Resuscitation Protocol
 The updated algorithm for newborn resuscitation recommended by ILCOR and the International Consensus on Cardiopulmonary Resuscitation is shown in Figure 32-2. Many of its tenets follow below.
Basic Measures
 The vigorous newborn is first placed in a warm environment to minimize heat loss, the airway is cleared, and the infant dried. Routine gastric aspiration has been shown to be nonbeneficial and even harmful (Kiremitci, 2011). And although previously recommended, there is no evidence that bulb suctioning for clear or meconium-stained fluid is beneficial, even if the newborn is depressed (Chap. 33, p. 638). With stimulation, the healthy newborn will take a breath within a few seconds of birth and cry within half a minute, after which routine supportive care is provided.

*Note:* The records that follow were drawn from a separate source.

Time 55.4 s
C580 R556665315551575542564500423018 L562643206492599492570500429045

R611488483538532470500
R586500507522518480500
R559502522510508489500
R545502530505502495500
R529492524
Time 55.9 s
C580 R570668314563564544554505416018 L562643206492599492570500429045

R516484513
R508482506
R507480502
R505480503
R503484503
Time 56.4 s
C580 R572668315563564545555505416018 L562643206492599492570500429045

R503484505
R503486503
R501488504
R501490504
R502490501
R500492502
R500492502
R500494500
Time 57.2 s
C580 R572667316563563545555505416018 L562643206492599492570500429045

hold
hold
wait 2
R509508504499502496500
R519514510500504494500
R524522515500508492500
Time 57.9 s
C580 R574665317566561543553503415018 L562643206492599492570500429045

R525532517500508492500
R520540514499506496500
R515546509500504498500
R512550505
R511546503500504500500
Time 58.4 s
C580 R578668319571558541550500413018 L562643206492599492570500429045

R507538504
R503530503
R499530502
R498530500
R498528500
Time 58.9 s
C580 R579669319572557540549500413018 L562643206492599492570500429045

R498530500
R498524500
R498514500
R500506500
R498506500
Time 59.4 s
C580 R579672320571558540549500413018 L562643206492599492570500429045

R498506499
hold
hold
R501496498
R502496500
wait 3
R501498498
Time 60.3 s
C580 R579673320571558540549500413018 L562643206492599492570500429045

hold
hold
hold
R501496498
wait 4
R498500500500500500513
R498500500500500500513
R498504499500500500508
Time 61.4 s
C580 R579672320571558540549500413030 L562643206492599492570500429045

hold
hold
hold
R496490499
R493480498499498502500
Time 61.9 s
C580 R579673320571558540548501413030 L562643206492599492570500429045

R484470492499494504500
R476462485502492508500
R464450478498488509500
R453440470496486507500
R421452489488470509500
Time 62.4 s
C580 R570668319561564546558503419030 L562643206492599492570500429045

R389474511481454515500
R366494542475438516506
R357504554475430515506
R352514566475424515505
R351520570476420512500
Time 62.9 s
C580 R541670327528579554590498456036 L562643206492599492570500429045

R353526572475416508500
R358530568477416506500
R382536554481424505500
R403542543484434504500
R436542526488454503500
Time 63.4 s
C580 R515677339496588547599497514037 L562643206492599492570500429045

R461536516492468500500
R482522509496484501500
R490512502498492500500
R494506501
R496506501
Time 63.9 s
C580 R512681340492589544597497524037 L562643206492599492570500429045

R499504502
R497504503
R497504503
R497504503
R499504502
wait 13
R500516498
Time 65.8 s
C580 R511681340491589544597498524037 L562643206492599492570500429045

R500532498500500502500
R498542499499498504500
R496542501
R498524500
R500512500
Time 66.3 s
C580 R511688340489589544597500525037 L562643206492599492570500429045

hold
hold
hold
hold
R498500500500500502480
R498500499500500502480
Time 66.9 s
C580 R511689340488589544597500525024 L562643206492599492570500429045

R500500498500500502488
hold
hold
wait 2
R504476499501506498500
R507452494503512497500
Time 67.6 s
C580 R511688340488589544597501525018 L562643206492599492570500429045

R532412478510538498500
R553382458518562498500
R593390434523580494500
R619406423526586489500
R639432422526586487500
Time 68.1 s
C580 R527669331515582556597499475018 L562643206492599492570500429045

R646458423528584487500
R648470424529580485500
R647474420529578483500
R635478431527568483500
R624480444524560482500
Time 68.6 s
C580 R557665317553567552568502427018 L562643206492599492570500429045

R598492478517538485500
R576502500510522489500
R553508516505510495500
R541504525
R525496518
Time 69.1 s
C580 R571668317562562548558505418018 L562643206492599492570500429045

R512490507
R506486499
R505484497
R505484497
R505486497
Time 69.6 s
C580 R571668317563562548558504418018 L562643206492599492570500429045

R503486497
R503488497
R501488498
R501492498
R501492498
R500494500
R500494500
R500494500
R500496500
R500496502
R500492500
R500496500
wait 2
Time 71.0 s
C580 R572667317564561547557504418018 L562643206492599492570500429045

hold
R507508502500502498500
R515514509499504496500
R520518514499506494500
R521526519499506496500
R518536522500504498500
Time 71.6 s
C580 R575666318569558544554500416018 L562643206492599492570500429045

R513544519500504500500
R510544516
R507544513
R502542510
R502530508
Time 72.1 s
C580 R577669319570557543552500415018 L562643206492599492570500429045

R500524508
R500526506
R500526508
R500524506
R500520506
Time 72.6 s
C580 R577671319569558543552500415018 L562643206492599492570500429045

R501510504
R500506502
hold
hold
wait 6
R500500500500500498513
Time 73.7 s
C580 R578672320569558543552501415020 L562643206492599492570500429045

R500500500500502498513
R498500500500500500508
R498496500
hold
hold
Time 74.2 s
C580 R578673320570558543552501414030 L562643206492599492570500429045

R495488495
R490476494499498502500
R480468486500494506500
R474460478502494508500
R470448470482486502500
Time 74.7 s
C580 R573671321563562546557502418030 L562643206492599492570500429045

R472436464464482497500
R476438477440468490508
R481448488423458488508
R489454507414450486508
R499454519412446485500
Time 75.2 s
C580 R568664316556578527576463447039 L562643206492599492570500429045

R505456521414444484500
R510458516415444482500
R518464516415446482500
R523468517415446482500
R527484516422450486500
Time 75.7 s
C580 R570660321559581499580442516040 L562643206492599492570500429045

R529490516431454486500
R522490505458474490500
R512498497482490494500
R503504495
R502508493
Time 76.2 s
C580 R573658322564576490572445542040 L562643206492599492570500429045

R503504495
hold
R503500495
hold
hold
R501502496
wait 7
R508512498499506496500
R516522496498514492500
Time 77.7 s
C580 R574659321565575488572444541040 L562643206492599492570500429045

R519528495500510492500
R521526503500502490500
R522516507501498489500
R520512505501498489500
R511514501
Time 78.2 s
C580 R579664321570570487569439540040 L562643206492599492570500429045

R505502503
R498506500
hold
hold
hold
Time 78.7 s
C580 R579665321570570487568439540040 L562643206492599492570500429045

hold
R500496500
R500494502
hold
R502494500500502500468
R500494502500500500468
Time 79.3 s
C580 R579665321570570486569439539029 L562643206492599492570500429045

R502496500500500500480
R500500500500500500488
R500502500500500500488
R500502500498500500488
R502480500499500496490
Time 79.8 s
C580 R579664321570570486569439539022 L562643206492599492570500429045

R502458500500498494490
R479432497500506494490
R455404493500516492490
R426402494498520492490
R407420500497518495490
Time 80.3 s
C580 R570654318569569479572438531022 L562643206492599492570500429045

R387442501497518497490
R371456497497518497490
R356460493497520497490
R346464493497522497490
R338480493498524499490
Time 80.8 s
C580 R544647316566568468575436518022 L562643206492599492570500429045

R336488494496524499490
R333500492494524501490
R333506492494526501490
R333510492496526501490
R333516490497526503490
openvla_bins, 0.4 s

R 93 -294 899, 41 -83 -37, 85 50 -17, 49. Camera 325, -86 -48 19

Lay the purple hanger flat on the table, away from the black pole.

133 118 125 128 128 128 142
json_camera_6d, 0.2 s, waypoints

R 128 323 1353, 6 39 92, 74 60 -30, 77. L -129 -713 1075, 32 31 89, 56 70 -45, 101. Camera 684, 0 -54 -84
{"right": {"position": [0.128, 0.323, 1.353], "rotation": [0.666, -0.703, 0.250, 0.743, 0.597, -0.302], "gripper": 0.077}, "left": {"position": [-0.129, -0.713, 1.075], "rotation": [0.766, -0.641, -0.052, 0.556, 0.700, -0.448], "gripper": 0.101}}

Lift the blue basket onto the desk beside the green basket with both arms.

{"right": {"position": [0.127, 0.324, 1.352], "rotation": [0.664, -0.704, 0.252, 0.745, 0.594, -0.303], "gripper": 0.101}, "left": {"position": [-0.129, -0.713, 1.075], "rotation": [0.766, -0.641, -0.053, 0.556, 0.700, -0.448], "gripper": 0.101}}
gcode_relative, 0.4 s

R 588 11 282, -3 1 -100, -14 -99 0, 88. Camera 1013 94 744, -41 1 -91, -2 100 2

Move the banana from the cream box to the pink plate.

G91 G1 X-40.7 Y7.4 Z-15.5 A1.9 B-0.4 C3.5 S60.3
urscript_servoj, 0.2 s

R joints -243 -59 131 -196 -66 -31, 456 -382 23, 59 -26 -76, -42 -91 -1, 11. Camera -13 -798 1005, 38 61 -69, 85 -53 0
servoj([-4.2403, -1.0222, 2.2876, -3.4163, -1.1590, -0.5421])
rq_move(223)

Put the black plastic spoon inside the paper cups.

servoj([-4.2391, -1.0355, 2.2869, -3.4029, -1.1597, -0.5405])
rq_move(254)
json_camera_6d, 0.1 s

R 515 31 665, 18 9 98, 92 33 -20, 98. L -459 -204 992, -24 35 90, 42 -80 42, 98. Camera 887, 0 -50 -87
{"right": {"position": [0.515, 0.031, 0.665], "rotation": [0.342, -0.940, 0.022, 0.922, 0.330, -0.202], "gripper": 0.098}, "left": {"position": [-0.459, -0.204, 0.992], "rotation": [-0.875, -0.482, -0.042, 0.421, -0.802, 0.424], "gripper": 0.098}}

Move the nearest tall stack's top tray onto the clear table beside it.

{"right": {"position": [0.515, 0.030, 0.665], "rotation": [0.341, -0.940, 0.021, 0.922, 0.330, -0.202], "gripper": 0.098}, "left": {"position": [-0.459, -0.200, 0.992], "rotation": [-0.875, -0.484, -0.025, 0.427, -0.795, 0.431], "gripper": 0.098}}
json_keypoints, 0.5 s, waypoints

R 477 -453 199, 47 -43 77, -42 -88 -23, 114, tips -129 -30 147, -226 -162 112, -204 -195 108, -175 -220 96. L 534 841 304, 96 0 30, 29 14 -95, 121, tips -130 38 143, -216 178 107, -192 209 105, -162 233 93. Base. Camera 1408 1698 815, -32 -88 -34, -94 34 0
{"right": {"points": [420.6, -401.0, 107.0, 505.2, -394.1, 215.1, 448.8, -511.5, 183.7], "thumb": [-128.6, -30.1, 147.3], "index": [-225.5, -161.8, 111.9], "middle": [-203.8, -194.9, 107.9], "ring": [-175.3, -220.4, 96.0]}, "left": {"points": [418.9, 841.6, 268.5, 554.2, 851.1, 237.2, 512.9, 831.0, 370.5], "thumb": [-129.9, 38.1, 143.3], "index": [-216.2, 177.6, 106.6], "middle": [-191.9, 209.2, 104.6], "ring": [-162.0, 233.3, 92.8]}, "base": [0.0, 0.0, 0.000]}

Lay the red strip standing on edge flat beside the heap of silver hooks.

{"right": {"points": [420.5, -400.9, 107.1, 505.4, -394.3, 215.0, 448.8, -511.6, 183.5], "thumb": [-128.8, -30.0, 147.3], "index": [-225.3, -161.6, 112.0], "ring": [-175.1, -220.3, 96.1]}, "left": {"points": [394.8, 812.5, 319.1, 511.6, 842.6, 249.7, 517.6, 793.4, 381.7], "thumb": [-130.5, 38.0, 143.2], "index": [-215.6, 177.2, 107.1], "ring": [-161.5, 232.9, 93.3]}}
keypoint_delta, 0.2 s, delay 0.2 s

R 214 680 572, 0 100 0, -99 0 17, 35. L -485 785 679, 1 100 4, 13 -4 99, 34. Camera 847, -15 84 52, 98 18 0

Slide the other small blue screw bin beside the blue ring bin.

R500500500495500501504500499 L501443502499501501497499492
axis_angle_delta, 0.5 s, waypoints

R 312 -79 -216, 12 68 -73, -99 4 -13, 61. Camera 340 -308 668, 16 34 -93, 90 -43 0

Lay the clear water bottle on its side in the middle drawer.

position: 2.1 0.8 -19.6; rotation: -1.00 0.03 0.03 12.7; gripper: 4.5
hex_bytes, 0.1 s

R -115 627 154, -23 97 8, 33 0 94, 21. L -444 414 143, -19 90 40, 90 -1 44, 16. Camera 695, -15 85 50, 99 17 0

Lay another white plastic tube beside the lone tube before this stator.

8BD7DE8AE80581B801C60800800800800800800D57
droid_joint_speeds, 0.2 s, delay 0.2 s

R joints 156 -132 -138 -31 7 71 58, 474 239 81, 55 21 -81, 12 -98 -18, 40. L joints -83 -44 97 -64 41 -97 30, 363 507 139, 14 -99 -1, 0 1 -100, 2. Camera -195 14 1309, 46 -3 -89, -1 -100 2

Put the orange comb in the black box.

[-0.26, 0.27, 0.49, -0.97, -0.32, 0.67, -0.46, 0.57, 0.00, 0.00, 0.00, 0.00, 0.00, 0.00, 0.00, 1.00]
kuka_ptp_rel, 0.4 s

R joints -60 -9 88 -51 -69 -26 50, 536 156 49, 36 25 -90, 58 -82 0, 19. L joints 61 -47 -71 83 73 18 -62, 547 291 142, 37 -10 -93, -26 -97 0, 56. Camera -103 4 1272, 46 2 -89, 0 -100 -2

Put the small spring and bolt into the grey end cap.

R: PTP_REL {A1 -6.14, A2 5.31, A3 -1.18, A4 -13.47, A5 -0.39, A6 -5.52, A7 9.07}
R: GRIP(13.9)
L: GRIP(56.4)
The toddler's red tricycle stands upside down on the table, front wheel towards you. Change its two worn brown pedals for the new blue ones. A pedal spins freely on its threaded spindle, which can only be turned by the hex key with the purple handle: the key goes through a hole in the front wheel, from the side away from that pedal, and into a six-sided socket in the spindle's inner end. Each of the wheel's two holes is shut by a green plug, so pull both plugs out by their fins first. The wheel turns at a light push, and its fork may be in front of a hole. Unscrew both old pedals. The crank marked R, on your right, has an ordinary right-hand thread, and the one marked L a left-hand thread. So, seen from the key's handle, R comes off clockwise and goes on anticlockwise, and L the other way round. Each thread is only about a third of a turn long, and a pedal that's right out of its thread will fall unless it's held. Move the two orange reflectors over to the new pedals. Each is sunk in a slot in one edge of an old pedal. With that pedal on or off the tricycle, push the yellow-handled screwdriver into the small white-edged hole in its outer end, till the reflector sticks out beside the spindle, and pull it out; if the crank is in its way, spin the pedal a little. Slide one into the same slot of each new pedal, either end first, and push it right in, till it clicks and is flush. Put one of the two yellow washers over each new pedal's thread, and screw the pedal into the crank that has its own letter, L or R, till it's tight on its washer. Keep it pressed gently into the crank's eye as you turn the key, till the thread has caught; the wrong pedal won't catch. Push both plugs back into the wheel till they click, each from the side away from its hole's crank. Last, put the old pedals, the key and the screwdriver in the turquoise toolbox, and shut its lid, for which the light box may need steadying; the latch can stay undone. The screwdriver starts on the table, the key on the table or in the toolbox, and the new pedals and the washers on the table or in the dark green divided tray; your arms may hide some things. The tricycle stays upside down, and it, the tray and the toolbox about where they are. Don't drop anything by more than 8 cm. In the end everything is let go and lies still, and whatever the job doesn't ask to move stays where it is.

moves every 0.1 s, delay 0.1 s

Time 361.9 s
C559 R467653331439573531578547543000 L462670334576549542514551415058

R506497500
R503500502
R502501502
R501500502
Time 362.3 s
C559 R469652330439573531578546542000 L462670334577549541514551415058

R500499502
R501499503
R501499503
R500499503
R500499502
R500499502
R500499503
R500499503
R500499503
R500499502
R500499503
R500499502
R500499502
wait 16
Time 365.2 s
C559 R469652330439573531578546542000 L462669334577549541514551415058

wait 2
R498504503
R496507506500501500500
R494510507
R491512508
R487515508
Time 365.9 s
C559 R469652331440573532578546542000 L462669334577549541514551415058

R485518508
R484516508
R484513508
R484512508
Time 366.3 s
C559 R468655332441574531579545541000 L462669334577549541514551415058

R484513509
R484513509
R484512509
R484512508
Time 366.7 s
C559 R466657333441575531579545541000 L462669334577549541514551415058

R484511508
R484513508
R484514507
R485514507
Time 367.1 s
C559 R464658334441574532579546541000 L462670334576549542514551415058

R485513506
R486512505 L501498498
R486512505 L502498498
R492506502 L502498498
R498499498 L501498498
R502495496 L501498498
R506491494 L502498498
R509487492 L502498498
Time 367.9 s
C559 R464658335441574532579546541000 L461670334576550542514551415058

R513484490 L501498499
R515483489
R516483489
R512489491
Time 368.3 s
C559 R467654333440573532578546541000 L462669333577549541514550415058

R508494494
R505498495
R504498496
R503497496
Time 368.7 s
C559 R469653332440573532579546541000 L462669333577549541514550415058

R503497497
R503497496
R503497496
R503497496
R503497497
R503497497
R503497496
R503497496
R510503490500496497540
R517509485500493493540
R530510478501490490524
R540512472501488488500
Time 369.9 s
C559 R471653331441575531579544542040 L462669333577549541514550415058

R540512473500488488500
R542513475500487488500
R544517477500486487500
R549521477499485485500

Assessment at 30 Seconds of Life. Apnea, gasping respirations, or heart rate < 100 bpm beyond 30 seconds after delivery should prompt administration of positive-pressure ventilation with room air (Fig. 32-3). Assisted ventilation rates of 30 to 60 breaths per minute are commonly employed, and the percent of oxygen saturation is monitored by pulse oximetry. At this point, supplemental oxygen can be given in graduated increasing percentages to maintain oxygen saturation (Spo2) values within a normal range (Vento, 2011). Adequate ventilation is indicated by improved heart rate. ventilation. The head should be in a sniffing position with the tip of the nose pointing to the ceiling. The neck should not be hyperextended. Assessment at 60 Seconds of Life. If the heart rate remains < 100 bpm, then ventilation is inadequate. The head position should be checked as shown in Figure 32-3, secretions cleared, and if necessary, inflation pressure increased. If the heart rate persists below 100 bpm beyond 60 seconds, tracheal intubation is considered. A number of conditions may be the cause of inadequate response, including the following: • Hypoxemia or acidosis from any cause • Drugs administered to the mother before delivery • Immaturity • Upper airway obstruction • Pneumothorax • Lung abnormalities • Meconium aspiration • Central nervous system developmental abnormality • Sepsis syndrome. Tracheal Intubation If bag-and-mask ventilation is ineffective or prolonged, tracheal intubation is then performed. Other indications include the need for chest compressions or tracheal administration of medications, or special circumstances such as extremely low birthweight or a congenital diaphragmatic hernia. A laryngoscope with a straight blade—size 0 for a preterm infant and size 1 for a term neonate—is introduced at the side of the mouth and then directed posteriorly toward the oropharynx as shown in Figure 32-4. The laryngoscope is next moved gently into the vallecula—the space between the base of the tongue and the epiglottis. Gentle elevation of the laryngoscope tip will raise the epiglottis and expose the glottis and the vocal cords. The tube is then introduced through the vocal cords. Gentle cricoid pressure may be useful. Tube sizes vary from 3.5 to 4.0 mm for term infants down to 2.5 mm for those < 28 weeks or < 1000 g.